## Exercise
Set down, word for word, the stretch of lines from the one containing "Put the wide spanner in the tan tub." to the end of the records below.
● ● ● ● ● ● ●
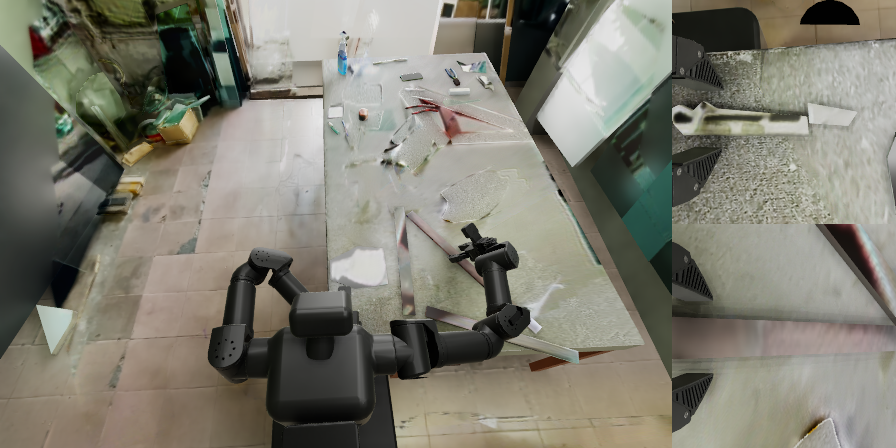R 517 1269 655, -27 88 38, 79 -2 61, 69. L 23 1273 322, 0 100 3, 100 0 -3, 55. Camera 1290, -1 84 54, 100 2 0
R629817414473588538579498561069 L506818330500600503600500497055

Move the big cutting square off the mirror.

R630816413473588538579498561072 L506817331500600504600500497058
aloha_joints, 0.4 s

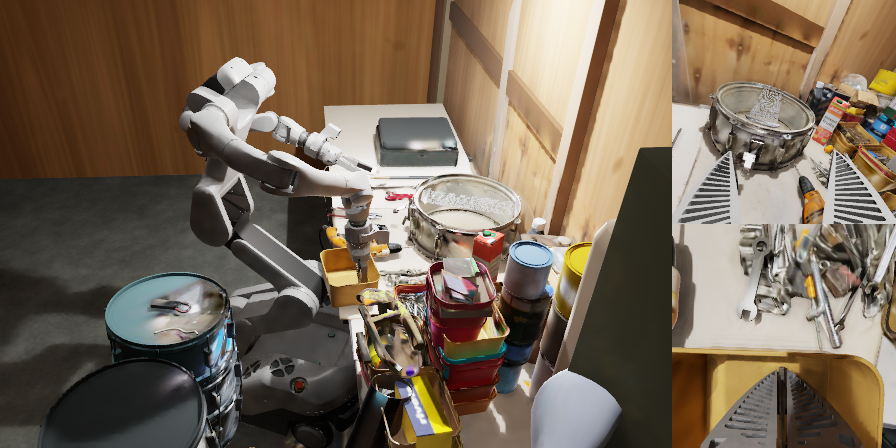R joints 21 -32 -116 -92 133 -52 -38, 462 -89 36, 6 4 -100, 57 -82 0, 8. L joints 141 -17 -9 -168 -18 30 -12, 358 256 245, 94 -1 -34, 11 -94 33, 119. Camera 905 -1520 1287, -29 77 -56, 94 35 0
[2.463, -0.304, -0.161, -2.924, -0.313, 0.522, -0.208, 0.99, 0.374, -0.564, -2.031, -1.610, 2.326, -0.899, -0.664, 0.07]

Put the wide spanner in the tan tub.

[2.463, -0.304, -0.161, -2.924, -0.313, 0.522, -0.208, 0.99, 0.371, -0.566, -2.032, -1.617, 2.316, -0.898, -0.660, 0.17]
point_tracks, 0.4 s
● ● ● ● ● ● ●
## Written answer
Put the wide spanner in the tan tub.

[2.463, -0.304, -0.161, -2.924, -0.313, 0.522, -0.208, 0.99, 0.371, -0.566, -2.032, -1.617, 2.316, -0.898, -0.660, 0.17]
point_tracks, 0.4 s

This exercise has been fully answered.